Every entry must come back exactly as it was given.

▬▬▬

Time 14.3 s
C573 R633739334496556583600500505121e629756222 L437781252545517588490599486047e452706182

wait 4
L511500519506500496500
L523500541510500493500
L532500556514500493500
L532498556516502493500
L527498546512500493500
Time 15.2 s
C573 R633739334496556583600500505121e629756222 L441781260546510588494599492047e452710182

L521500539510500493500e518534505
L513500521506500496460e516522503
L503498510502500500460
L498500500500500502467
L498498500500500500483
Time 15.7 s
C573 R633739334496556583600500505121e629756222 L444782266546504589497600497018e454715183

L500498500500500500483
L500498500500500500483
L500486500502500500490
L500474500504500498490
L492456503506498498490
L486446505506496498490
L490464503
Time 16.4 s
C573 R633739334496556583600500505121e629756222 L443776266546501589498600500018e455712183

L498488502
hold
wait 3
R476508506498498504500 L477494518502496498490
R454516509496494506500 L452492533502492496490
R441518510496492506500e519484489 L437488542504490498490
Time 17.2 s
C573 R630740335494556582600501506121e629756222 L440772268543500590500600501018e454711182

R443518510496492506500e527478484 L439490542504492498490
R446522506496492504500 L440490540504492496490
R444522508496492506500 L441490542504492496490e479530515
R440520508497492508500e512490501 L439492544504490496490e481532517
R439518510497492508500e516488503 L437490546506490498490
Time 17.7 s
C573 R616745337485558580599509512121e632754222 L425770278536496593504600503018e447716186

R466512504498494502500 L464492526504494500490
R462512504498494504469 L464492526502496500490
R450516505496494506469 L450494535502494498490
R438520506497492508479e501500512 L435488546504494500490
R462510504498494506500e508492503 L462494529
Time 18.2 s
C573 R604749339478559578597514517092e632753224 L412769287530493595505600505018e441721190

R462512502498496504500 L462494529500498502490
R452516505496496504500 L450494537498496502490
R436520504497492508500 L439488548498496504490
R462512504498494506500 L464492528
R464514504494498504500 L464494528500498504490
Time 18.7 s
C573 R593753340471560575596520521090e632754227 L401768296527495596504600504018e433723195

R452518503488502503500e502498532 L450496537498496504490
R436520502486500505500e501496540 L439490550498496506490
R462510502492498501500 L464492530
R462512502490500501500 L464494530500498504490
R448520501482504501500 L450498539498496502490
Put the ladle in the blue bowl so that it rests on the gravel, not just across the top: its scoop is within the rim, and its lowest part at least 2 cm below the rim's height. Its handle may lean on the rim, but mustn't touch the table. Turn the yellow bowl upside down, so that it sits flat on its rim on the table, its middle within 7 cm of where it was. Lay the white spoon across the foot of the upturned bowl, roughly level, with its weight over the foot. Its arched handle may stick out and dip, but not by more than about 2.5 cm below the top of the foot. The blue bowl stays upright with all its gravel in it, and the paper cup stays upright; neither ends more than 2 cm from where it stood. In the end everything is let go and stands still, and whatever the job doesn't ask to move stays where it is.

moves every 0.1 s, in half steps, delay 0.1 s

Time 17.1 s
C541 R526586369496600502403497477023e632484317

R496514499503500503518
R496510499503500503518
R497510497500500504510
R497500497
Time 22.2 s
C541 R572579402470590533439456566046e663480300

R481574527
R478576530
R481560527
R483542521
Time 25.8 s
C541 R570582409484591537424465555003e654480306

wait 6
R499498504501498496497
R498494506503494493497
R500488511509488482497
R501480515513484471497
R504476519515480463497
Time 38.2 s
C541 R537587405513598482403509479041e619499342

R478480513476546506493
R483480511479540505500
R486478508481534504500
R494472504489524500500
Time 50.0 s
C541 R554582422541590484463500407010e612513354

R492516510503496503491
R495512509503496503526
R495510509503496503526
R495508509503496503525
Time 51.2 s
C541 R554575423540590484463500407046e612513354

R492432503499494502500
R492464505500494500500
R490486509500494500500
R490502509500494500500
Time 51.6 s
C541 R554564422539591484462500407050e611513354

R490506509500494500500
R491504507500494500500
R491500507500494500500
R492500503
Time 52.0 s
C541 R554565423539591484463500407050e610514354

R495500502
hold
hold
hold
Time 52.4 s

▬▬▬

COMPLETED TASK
Time 14.3 s
C573 R633739334496556583600500505121e629756222 L437781252545517588490599486047e452706182

wait 4
L511500519506500496500
L523500541510500493500
L532500556514500493500
L532498556516502493500
L527498546512500493500
Time 15.2 s
C573 R633739334496556583600500505121e629756222 L441781260546510588494599492047e452710182

L521500539510500493500e518534505
L513500521506500496460e516522503
L503498510502500500460
L498500500500500502467
L498498500500500500483
Time 15.7 s
C573 R633739334496556583600500505121e629756222 L444782266546504589497600497018e454715183

L500498500500500500483
L500498500500500500483
L500486500502500500490
L500474500504500498490
L492456503506498498490
L486446505506496498490
L490464503
Time 16.4 s
C573 R633739334496556583600500505121e629756222 L443776266546501589498600500018e455712183

L498488502
hold
wait 3
R476508506498498504500 L477494518502496498490
R454516509496494506500 L452492533502492496490
R441518510496492506500e519484489 L437488542504490498490
Time 17.2 s
C573 R630740335494556582600501506121e629756222 L440772268543500590500600501018e454711182

R443518510496492506500e527478484 L439490542504492498490
R446522506496492504500 L440490540504492496490
R444522508496492506500 L441490542504492496490e479530515
R440520508497492508500e512490501 L439492544504490496490e481532517
R439518510497492508500e516488503 L437490546506490498490
Time 17.7 s
C573 R616745337485558580599509512121e632754222 L425770278536496593504600503018e447716186

R466512504498494502500 L464492526504494500490
R462512504498494504469 L464492526502496500490
R450516505496494506469 L450494535502494498490
R438520506497492508479e501500512 L435488546504494500490
R462510504498494506500e508492503 L462494529
Time 18.2 s
C573 R604749339478559578597514517092e632753224 L412769287530493595505600505018e441721190

R462512502498496504500 L462494529500498502490
R452516505496496504500 L450494537498496502490
R436520504497492508500 L439488548498496504490
R462512504498494506500 L464492528
R464514504494498504500 L464494528500498504490
Time 18.7 s
C573 R593753340471560575596520521090e632754227 L401768296527495596504600504018e433723195

R452518503488502503500e502498532 L450496537498496504490
R436520502486500505500e501496540 L439490550498496506490
R462510502492498501500 L464492530
R462512502490500501500 L464494530500498504490
R448520501482504501500 L450498539498496502490
Put the ladle in the blue bowl so that it rests on the gravel, not just across the top: its scoop is within the rim, and its lowest part at least 2 cm below the rim's height. Its handle may lean on the rim, but mustn't touch the table. Turn the yellow bowl upside down, so that it sits flat on its rim on the table, its middle within 7 cm of where it was. Lay the white spoon across the foot of the upturned bowl, roughly level, with its weight over the foot. Its arched handle may stick out and dip, but not by more than about 2.5 cm below the top of the foot. The blue bowl stays upright with all its gravel in it, and the paper cup stays upright; neither ends more than 2 cm from where it stood. In the end everything is let go and stands still, and whatever the job doesn't ask to move stays where it is.

moves every 0.1 s, in half steps, delay 0.1 s

Time 17.1 s
C541 R526586369496600502403497477023e632484317

R496514499503500503518
R496510499503500503518
R497510497500500504510
R497500497
Time 22.2 s
C541 R572579402470590533439456566046e663480300

R481574527
R478576530
R481560527
R483542521
Time 25.8 s
C541 R570582409484591537424465555003e654480306

wait 6
R499498504501498496497
R498494506503494493497
R500488511509488482497
R501480515513484471497
R504476519515480463497
Time 38.2 s
C541 R537587405513598482403509479041e619499342

R478480513476546506493
R483480511479540505500
R486478508481534504500
R494472504489524500500
Time 50.0 s
C541 R554582422541590484463500407010e612513354

R492516510503496503491
R495512509503496503526
R495510509503496503526
R495508509503496503525
Time 51.2 s
C541 R554575423540590484463500407046e612513354

R492432503499494502500
R492464505500494500500
R490486509500494500500
R490502509500494500500
Time 51.6 s
C541 R554564422539591484462500407050e611513354

R490506509500494500500
R491504507500494500500
R491500507500494500500
R492500503
Time 52.0 s
C541 R554565423539591484463500407050e610514354

R495500502
hold
hold
hold
Time 52.4 s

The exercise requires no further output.